Correlation Between Dow Jones and Atlas Lithium
Can any of the company-specific risk be diversified away by investing in both Dow Jones and Atlas Lithium at the same time? Although using a correlation coefficient on its own may not help to predict future stock returns, this module helps to understand the diversifiable risk of combining Dow Jones and Atlas Lithium into the same portfolio, which is an essential part of the fundamental portfolio management process.
By analyzing existing cross correlation between Dow Jones Industrial and Atlas Lithium, you can compare the effects of market volatilities on Dow Jones and Atlas Lithium and check how they will diversify away market risk if combined in the same portfolio for a given time horizon. You can also utilize pair trading strategies of matching a long position in Dow Jones with a short position of Atlas Lithium. Check out your portfolio center. Please also check ongoing floating volatility patterns of Dow Jones and Atlas Lithium.
Diversification Opportunities for Dow Jones and Atlas Lithium
-0.32 | Correlation Coefficient |
Very good diversification
The 3 months correlation between Dow and Atlas is -0.32. Overlapping area represents the amount of risk that can be diversified away by holding Dow Jones Industrial and Atlas Lithium in the same portfolio, assuming nothing else is changed. The correlation between historical prices or returns on Atlas Lithium and Dow Jones is a relative statistical measure of the degree to which these equity instruments tend to move together. The correlation coefficient measures the extent to which returns on Dow Jones Industrial are associated (or correlated) with Atlas Lithium. Values of the correlation coefficient range from -1 to +1, where. The correlation of zero (0) is possible when the price movement of Atlas Lithium has no effect on the direction of Dow Jones i.e., Dow Jones and Atlas Lithium go up and down completely randomly.
Pair Corralation between Dow Jones and Atlas Lithium
Assuming the 90 days trading horizon Dow Jones Industrial is expected to generate 0.19 times more return on investment than Atlas Lithium. However, Dow Jones Industrial is 5.37 times less risky than Atlas Lithium. It trades about 0.37 of its potential returns per unit of risk. Atlas Lithium is currently generating about 0.01 per unit of risk. If you would invest 4,254,422 in Dow Jones Industrial on November 1, 2024 and sell it today you would earn a total of 233,791 from holding Dow Jones Industrial or generate 5.5% return on investment over 90 days.

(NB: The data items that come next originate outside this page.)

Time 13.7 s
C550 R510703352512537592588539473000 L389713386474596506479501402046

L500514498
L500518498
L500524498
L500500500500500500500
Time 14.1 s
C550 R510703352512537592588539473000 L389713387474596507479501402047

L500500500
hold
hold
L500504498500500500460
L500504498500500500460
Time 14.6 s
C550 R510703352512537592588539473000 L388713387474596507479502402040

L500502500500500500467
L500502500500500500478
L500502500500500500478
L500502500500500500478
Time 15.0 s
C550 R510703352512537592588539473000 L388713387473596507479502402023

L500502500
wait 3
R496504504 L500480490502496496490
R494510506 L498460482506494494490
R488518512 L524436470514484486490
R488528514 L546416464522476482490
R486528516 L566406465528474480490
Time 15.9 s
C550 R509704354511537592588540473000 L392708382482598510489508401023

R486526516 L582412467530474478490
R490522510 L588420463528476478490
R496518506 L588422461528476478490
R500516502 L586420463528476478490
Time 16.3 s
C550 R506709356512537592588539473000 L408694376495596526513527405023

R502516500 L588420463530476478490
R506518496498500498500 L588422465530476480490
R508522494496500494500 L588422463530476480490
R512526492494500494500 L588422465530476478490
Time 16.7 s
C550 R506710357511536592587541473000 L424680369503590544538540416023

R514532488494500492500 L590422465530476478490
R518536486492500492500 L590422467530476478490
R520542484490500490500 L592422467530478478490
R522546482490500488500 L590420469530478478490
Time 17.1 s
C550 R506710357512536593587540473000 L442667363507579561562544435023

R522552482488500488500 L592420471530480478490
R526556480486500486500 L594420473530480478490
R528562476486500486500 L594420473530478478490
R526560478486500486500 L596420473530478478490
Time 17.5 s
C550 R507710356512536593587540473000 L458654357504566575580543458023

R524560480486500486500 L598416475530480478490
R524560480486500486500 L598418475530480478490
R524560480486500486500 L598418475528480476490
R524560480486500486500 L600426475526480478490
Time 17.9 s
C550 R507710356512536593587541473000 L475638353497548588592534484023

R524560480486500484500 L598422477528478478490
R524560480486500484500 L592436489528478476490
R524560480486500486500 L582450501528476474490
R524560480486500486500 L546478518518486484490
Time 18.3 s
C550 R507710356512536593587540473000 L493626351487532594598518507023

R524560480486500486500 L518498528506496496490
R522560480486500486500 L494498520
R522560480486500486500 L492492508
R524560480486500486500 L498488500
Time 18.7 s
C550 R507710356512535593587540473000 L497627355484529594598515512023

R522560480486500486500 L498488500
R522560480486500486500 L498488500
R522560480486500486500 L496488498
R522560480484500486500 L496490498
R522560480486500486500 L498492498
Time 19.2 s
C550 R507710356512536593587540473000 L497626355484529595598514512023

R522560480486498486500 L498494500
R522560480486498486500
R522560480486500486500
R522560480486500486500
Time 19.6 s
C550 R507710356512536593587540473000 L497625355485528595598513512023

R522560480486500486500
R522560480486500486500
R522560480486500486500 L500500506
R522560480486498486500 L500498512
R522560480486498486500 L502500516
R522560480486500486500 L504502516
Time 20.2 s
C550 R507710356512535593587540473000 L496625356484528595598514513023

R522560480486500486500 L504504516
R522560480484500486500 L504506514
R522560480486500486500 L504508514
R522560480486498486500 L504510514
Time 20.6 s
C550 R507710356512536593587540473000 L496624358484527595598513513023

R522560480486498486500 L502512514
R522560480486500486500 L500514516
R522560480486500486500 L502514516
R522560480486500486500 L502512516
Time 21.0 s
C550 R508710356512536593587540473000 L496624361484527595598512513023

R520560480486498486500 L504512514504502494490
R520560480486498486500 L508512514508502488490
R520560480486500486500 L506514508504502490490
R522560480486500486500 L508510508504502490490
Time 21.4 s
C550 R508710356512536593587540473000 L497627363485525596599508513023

Time Period | 3 Months [change] |
Direction | Moves Against |
Strength | Insignificant |
Accuracy | 100.0% |
Values | Daily Returns |
Dow Jones Industrial vs. Atlas Lithium
Performance |
Timeline |
Dow Jones and Atlas Lithium Volatility Contrast
Predicted Return Density |
Returns |
Dow Jones Industrial
Pair trading matchups for Dow Jones
Atlas Lithium
Pair trading matchups for Atlas Lithium
Pair Trading with Dow Jones and Atlas Lithium
The main advantage of trading using opposite Dow Jones and Atlas Lithium positions is that it hedges away some unsystematic risk. Because of two separate transactions, even if Dow Jones position performs unexpectedly, Atlas Lithium can make up some of the losses. Pair trading also minimizes risk from directional movements in the market. For example, if an entire industry or sector drops because of unexpected headlines, the short position in Atlas Lithium will offset losses from the drop in Atlas Lithium's long position.Dow Jones vs. WEC Energy Group | Dow Jones vs. Pure Cycle | Dow Jones vs. Tandy Leather Factory | Dow Jones vs. Tapestry |
Atlas Lithium vs. SilverCrest Metals | Atlas Lithium vs. New Pacific Metals | Atlas Lithium vs. Endeavour Silver Corp | Atlas Lithium vs. McEwen Mining |
Check out your portfolio center.Note that this page's information should be used as a complementary analysis to find the right mix of equity instruments to add to your existing portfolios or create a brand new portfolio. You can also try the Correlation Analysis module to reduce portfolio risk simply by holding instruments which are not perfectly correlated.